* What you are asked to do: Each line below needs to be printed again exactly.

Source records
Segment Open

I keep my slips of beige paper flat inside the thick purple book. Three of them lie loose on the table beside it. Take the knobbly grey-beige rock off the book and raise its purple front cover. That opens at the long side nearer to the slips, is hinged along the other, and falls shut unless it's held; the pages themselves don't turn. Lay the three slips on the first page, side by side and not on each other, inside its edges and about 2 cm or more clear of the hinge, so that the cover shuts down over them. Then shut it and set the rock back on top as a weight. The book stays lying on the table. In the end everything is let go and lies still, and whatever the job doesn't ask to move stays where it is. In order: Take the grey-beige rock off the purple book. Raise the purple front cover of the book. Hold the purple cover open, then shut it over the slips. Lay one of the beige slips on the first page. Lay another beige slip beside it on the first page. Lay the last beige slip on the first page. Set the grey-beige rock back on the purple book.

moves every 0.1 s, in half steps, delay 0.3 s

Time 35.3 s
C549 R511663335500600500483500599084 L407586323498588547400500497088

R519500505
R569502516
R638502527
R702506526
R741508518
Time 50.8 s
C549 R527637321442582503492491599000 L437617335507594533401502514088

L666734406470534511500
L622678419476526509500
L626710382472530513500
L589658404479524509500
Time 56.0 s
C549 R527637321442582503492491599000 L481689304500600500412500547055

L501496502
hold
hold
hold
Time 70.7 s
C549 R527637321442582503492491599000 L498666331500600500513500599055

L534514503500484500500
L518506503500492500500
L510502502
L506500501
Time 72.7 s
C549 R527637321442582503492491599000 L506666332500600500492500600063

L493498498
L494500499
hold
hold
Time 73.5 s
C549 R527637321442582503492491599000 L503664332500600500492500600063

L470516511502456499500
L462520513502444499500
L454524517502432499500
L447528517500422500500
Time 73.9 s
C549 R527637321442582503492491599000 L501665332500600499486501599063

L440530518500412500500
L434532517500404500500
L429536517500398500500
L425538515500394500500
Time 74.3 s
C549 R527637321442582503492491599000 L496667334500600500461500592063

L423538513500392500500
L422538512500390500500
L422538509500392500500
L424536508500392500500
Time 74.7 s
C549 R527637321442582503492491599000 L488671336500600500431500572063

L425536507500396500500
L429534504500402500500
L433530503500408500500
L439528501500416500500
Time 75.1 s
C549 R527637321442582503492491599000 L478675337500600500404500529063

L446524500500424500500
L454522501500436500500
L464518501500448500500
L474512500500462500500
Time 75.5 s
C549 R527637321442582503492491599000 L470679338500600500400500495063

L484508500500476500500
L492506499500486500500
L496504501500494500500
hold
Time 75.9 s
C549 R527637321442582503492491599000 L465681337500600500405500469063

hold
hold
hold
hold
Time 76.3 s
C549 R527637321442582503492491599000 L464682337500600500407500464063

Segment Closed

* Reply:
I keep my slips of beige paper flat inside the thick purple book. Three of them lie loose on the table beside it. Take the knobbly grey-beige rock off the book and raise its purple front cover. That opens at the long side nearer to the slips, is hinged along the other, and falls shut unless it's held; the pages themselves don't turn. Lay the three slips on the first page, side by side and not on each other, inside its edges and about 2 cm or more clear of the hinge, so that the cover shuts down over them. Then shut it and set the rock back on top as a weight. The book stays lying on the table. In the end everything is let go and lies still, and whatever the job doesn't ask to move stays where it is. In order: Take the grey-beige rock off the purple book. Raise the purple front cover of the book. Hold the purple cover open, then shut it over the slips. Lay one of the beige slips on the first page. Lay another beige slip beside it on the first page. Lay the last beige slip on the first page. Set the grey-beige rock back on the purple book.

moves every 0.1 s, in half steps, delay 0.3 s

Time 35.3 s
C549 R511663335500600500483500599084 L407586323498588547400500497088

R519500505
R569502516
R638502527
R702506526
R741508518
Time 50.8 s
C549 R527637321442582503492491599000 L437617335507594533401502514088

L666734406470534511500
L622678419476526509500
L626710382472530513500
L589658404479524509500
Time 56.0 s
C549 R527637321442582503492491599000 L481689304500600500412500547055

L501496502
hold
hold
hold
Time 70.7 s
C549 R527637321442582503492491599000 L498666331500600500513500599055

L534514503500484500500
L518506503500492500500
L510502502
L506500501
Time 72.7 s
C549 R527637321442582503492491599000 L506666332500600500492500600063

L493498498
L494500499
hold
hold
Time 73.5 s
C549 R527637321442582503492491599000 L503664332500600500492500600063

L470516511502456499500
L462520513502444499500
L454524517502432499500
L447528517500422500500
Time 73.9 s
C549 R527637321442582503492491599000 L501665332500600499486501599063

L440530518500412500500
L434532517500404500500
L429536517500398500500
L425538515500394500500
Time 74.3 s
C549 R527637321442582503492491599000 L496667334500600500461500592063

L423538513500392500500
L422538512500390500500
L422538509500392500500
L424536508500392500500
Time 74.7 s
C549 R527637321442582503492491599000 L488671336500600500431500572063

L425536507500396500500
L429534504500402500500
L433530503500408500500
L439528501500416500500
Time 75.1 s
C549 R527637321442582503492491599000 L478675337500600500404500529063

L446524500500424500500
L454522501500436500500
L464518501500448500500
L474512500500462500500
Time 75.5 s
C549 R527637321442582503492491599000 L470679338500600500400500495063

L484508500500476500500
L492506499500486500500
L496504501500494500500
hold
Time 75.9 s
C549 R527637321442582503492491599000 L465681337500600500405500469063

hold
hold
hold
hold
Time 76.3 s
C549 R527637321442582503492491599000 L464682337500600500407500464063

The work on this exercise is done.